The Minister explained that high treason was not tried by a judge and jury and that the provision in Article 19(2)(a) on  the  clear  wording,  therefore,  suggests that the framers of the Constitution contemplated the existence  of  offences  for which  the punishment would be death or life imprisonment.

“It is my respectful submission that an abolition of the death penalty would imply an amendment of  articles  3(3)  and 19(2)(a)  of  the  Constitution  as  well  as provisions  of  the Criminal Offences Act, 1960 (Act 29)” the Minister said, adding; “An amendment of Act 29 is the duty of Parliament, and not the Executive.

Mr Dame, however, said an amendment of articles 3(3) and 19(2)(a) of the Constitution must  be effected  through  a  recourse  to  the procedure stipulated in Article 290, since the provisions were entrenched.

He submitted that the processes  to  trigger an amendment  of  an  entrenched provision, including  the  provisions  on  the  death  penalty,  were the prerogative of Parliament.

The Minister said following  the  completion  of  the  work  of  the  Constitution Review  Committee in January 2010, the Constitution  Review Implementation  Committee  was  established  in  September, 2012,  to  implement  the  Government  White  Paper  on  the recommendations.

The Constitution Review Implementation Committee proposed  40 amendments  of entrenched  provisions  with two  additional  consequential  amendments  and transitional provisions, as well as 50 non-entrenched   proposed amendments and six additional clauses.

To  achieve this,  the  Constitution  Review  Implementation  Committee, before  the expiry  of  its  mandate  on  31st December, 2016, presented to the then Attorney-General, Mrs Marietta Brew Appiah-Oppong, a  Constitution  (Amendment) (Entrenched Provisions)  Bill,  and  a  Constitution  (Amendment)  (Non-Entrenched  Provisions)  Bill.

Clause 2 of the Constitution (Amendment) (Entrenched Provisions) Bill provides for the abolition of the death penalty.

The Minister said effectively, this would have replaced the death penalty   with   imprisonment for life without parole.

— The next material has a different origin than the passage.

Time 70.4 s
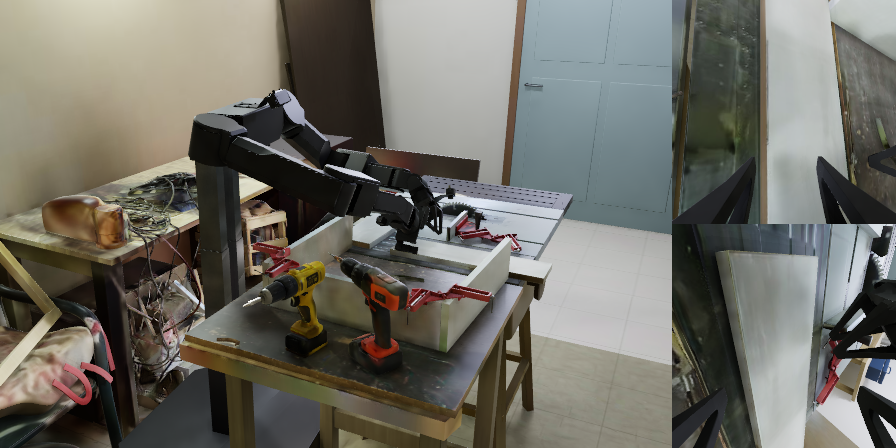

However, given the limited  time, inadequate consultation and the requirement  of a   referendum under Article 290 of the Constitution, the Constitution (Amendment) (Entrenched Provisions) Bill did not go through the processes constitutionally required for its passage.

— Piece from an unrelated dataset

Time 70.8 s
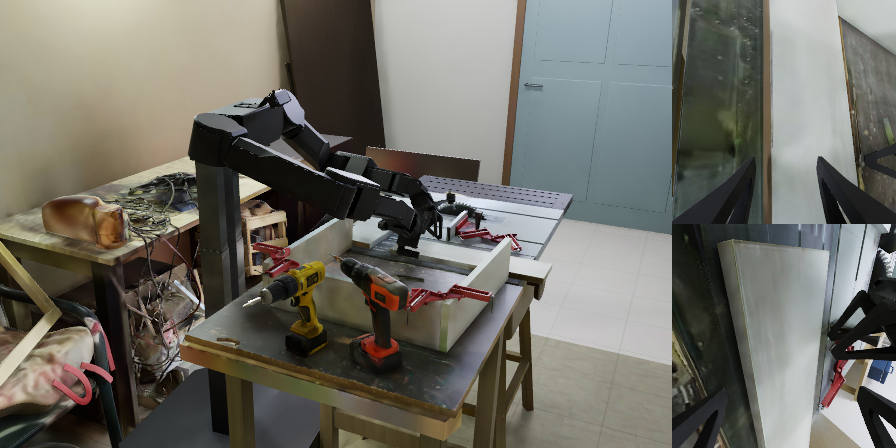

According to the Minister, when Ms Gloria Afua Akuffo assumed office as the Attorney-General, she  established the Constitution Amendment Review Committee on 17th October, 2018 to review the work and identify  practical  ways to  facilitate the  implementation of the proposed amendments.

Mr Dame said the Committee, which he chaired, observed  that  the  manner  in which  the erstwhile  Constitution  Review  Implementation  Committee had   proposed 40  amendments of entrenched provisions with two additional  consequential amendments and transitional provisions, as  one bill, to be voted  upon at one referendum was not feasible, unwieldy and not in the national interest.

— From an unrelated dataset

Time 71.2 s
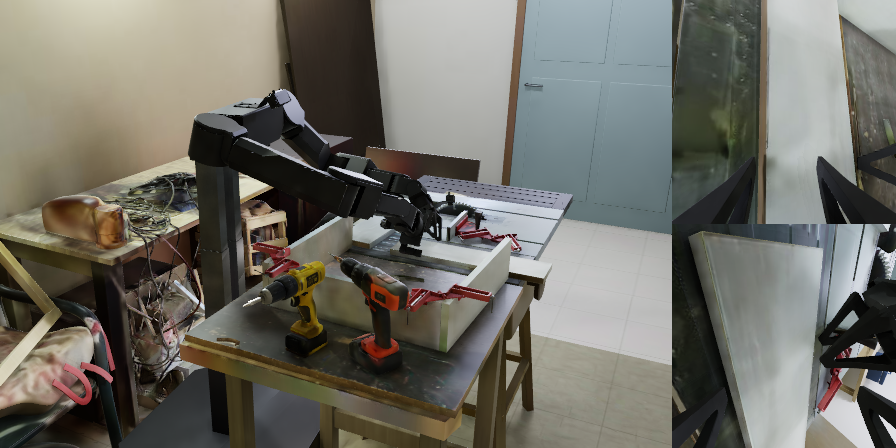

“The intended exercise could actually be interpreted as an attempt to force the hands of the electorate to make such an important decision without reference to the substantially diverse nature of the amendments,” the Minister said.

“This approach was inherently unconstitutional as the free choice of the electorate,   which is   an essential aspect of the referendum exercise, would have been defeated.”

Mr Dame said the Committee, in identifying practical ways to facilitate the   implementation of the proposed amendments, noted  that the proposed amendments  needed to  be  prioritised  with  reference to  those,  which were of utmost public  interest and importance and those, which could be amended within the shortest  possible time.

The abolition of the death penalty was not one of them, he said, and that given that the Constitution was not amended to abolish the death penalty, the amendment of section 49 of the Criminal Offences  Act,  1960  (Act  29),  and  sections  294  and 295 of the Criminal and Other Offences (Procedure) Act, 1960 (Act  30) on the death penalty had also not been effected and were still on the statute books.